The east edge of the city of Aitkin extends into the township, but is a separate entity.

===Major highways===
- U.S. Highway 169
- Minnesota State Highway 47
- Minnesota State Highway 210

===Lakes===
- Hanson Lake
- Johnson Lake
- Little Hanson Lake
- Olson Lake
- Sisabagamah Lake (north half)
- Soderman Lakes (northeast quarter)

===Adjacent townships===
- Morrison Township (north)
- Fleming Township (northeast)
- Kimberly Township (east)
- Glen Township (southeast)
- Nordland Township (south)
- Farm Island Township (southwest)
- Aitkin Township (west)

===Cemeteries===
The township contains these three cemeteries: Church of the Blessed Virgin, Evergreen and Spencer.

==Demographics==
As of the census of 2000, there were 602 people, 222 households, and 166 families residing in the township. The population density was 16.3 people per square mile (6.3/km^{2}). There were 258 housing units at an average density of 7.0/sq mi (2.7/km^{2}). The racial makeup of the township was 97.51% White, 1.16% Native American, 0.33% Asian, 0.17% Pacific Islander, 0.50% from other races, and 0.33% from two or more races. Hispanic or Latino of any race were 0.66% of the population.

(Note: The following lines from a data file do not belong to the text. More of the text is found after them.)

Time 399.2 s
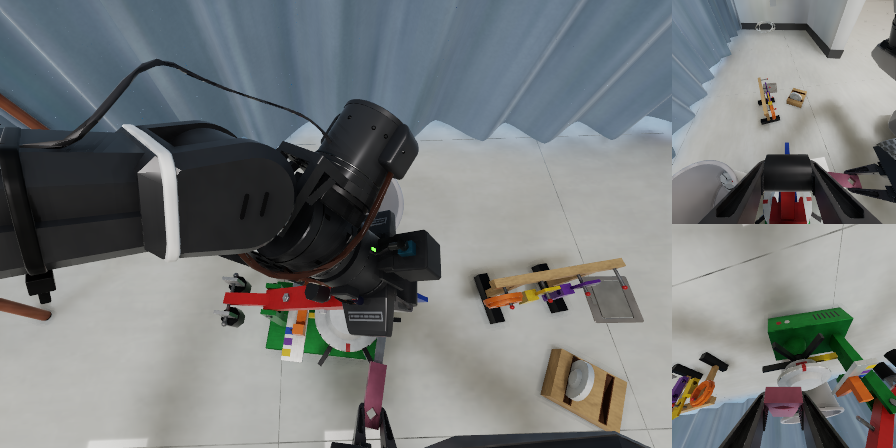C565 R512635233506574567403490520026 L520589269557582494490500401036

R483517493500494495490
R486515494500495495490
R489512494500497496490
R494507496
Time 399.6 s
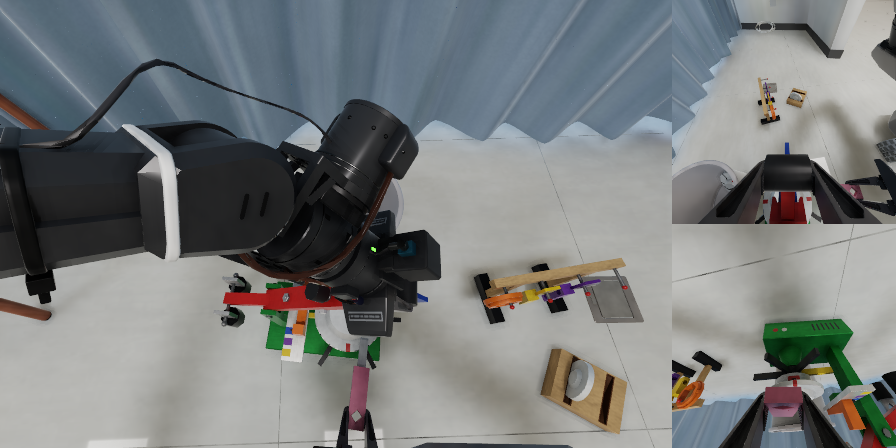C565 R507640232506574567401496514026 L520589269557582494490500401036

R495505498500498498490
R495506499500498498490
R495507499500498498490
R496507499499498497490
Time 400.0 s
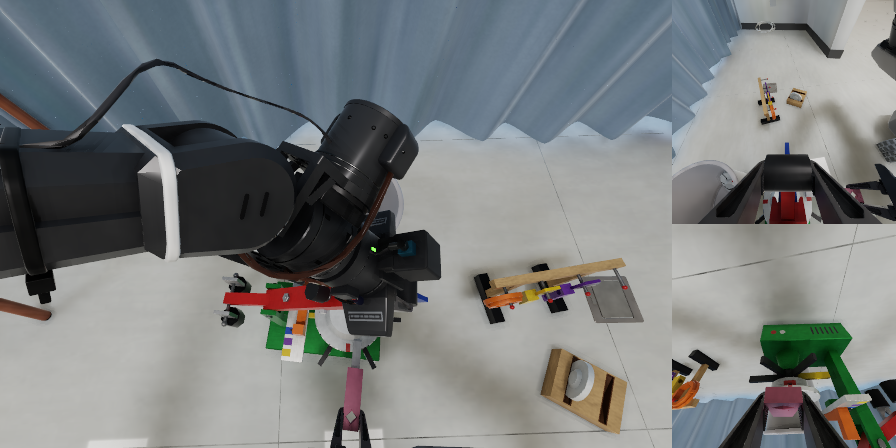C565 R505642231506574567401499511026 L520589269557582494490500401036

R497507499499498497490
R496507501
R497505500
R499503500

There were 222 households, out of which 38.3% had children under the age of 18 living with them, 67.1% were married couples living together, 3.6% had a female householder with no husband present, and 25.2% were non-families. 19.4% of all households were made up of individuals, and 8.1% had someone living alone who was 65 years of age or older. The average household size was 2.71 and the average family size was 3.11.

In the township the population was spread out, with 28.4% under the age of 18, 5.0% from 18 to 24, 24.8% from 25 to 44, 29.2% from 45 to 64, and 12.6% who were 65 years of age or older. The median age was 39 years. For every 100 females, there were 102.7 males. For every 100 females age 18 and over, there were 99.5 males.

The median income for a household in the township was $63,542, and the median income for a family was $73,365. Males had a median income of $77,708 versus $41,875 for females. The per capita income for the township was $37,396. About 1.6% of families and 3.7% of the population were below the poverty line, including 8.5% of those under age 18 and 8.7% of those age 65 or over.